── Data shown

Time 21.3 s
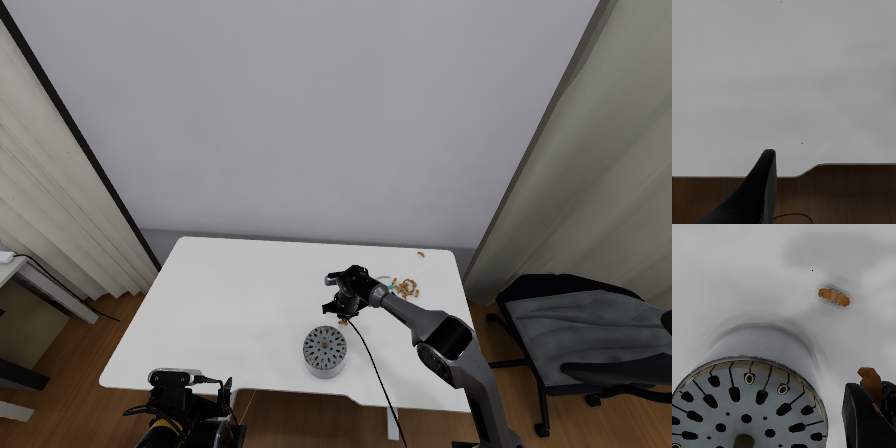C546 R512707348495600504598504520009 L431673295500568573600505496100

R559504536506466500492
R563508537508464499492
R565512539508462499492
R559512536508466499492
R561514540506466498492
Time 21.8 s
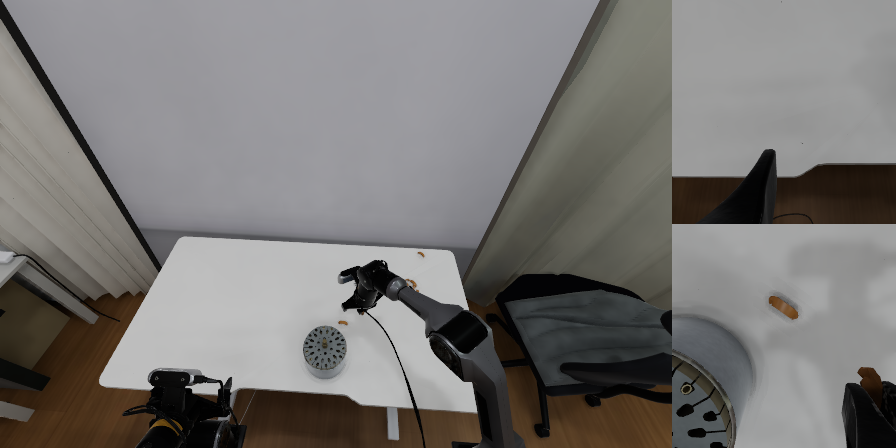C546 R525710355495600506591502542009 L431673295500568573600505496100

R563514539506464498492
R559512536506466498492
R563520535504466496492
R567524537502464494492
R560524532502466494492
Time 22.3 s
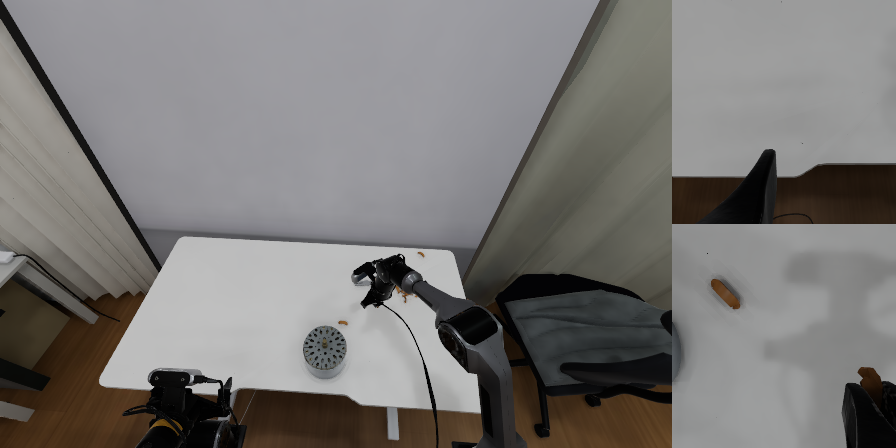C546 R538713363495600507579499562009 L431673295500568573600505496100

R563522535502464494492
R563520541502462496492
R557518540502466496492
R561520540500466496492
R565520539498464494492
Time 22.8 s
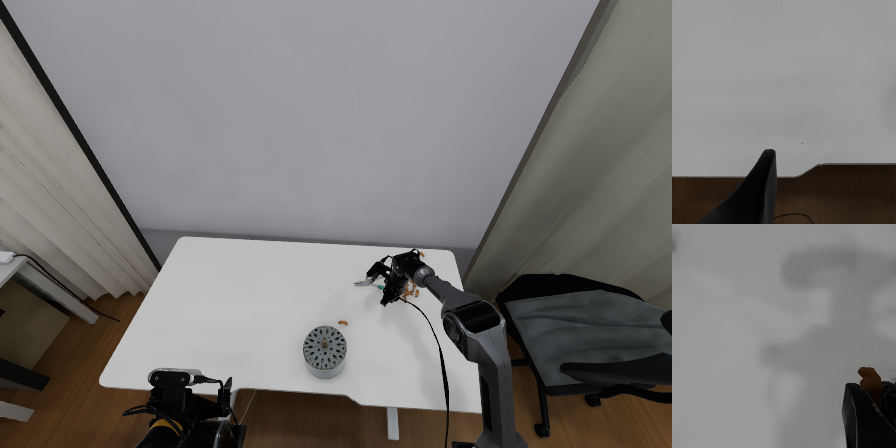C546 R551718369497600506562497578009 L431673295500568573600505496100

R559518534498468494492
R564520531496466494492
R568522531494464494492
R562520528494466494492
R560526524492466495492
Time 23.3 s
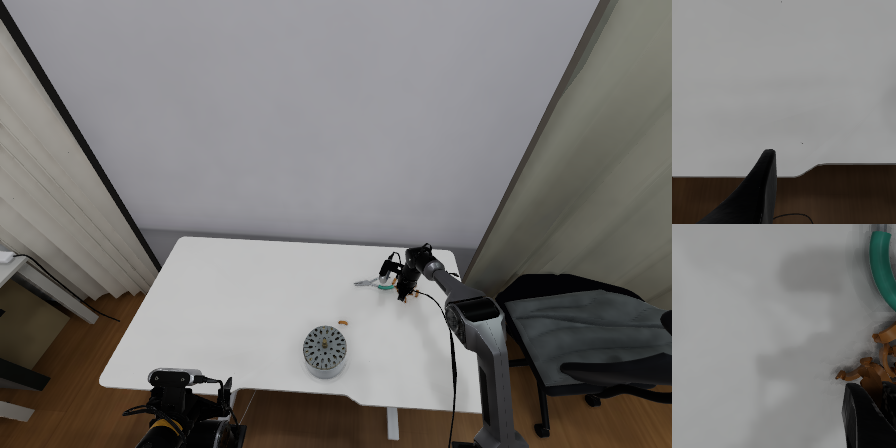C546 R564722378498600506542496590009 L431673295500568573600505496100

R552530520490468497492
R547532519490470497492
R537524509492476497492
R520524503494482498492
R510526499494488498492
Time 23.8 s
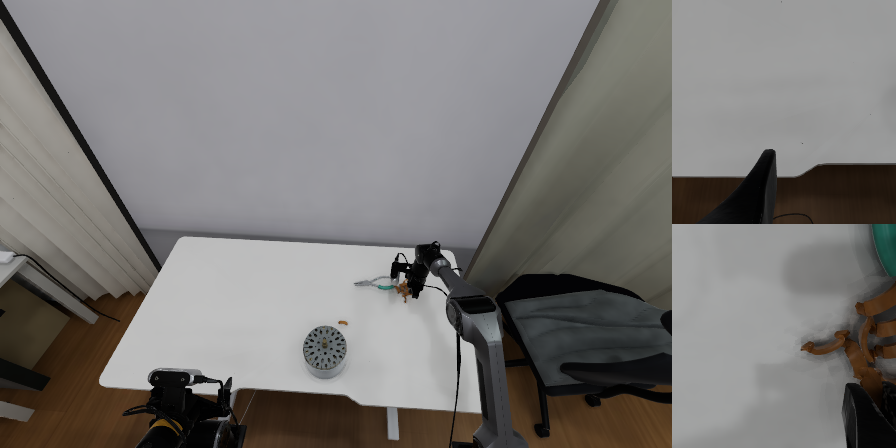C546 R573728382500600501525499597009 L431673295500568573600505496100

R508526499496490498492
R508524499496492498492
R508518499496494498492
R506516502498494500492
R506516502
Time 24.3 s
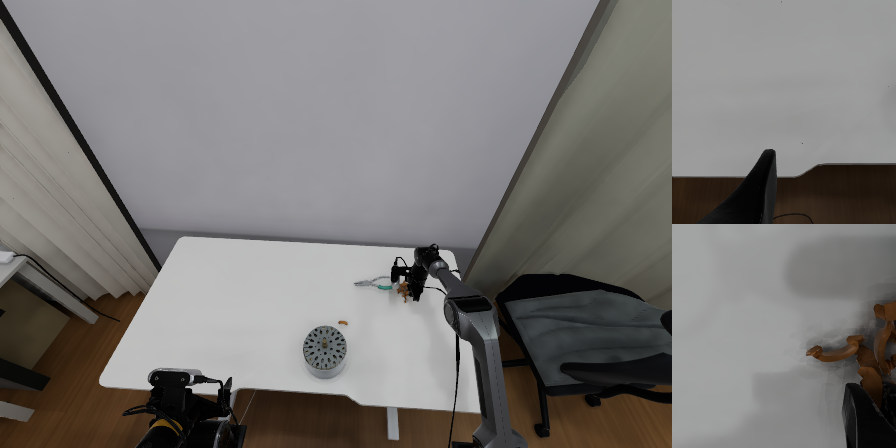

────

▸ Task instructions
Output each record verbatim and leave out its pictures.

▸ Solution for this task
Time 21.3 s
C546 R512707348495600504598504520009 L431673295500568573600505496100

R559504536506466500492
R563508537508464499492
R565512539508462499492
R559512536508466499492
R561514540506466498492
Time 21.8 s
C546 R525710355495600506591502542009 L431673295500568573600505496100

R563514539506464498492
R559512536506466498492
R563520535504466496492
R567524537502464494492
R560524532502466494492
Time 22.3 s
C546 R538713363495600507579499562009 L431673295500568573600505496100

R563522535502464494492
R563520541502462496492
R557518540502466496492
R561520540500466496492
R565520539498464494492
Time 22.8 s
C546 R551718369497600506562497578009 L431673295500568573600505496100

R559518534498468494492
R564520531496466494492
R568522531494464494492
R562520528494466494492
R560526524492466495492
Time 23.3 s
C546 R564722378498600506542496590009 L431673295500568573600505496100

R552530520490468497492
R547532519490470497492
R537524509492476497492
R520524503494482498492
R510526499494488498492
Time 23.8 s
C546 R573728382500600501525499597009 L431673295500568573600505496100

R508526499496490498492
R508524499496492498492
R508518499496494498492
R506516502498494500492
R506516502
Time 24.3 s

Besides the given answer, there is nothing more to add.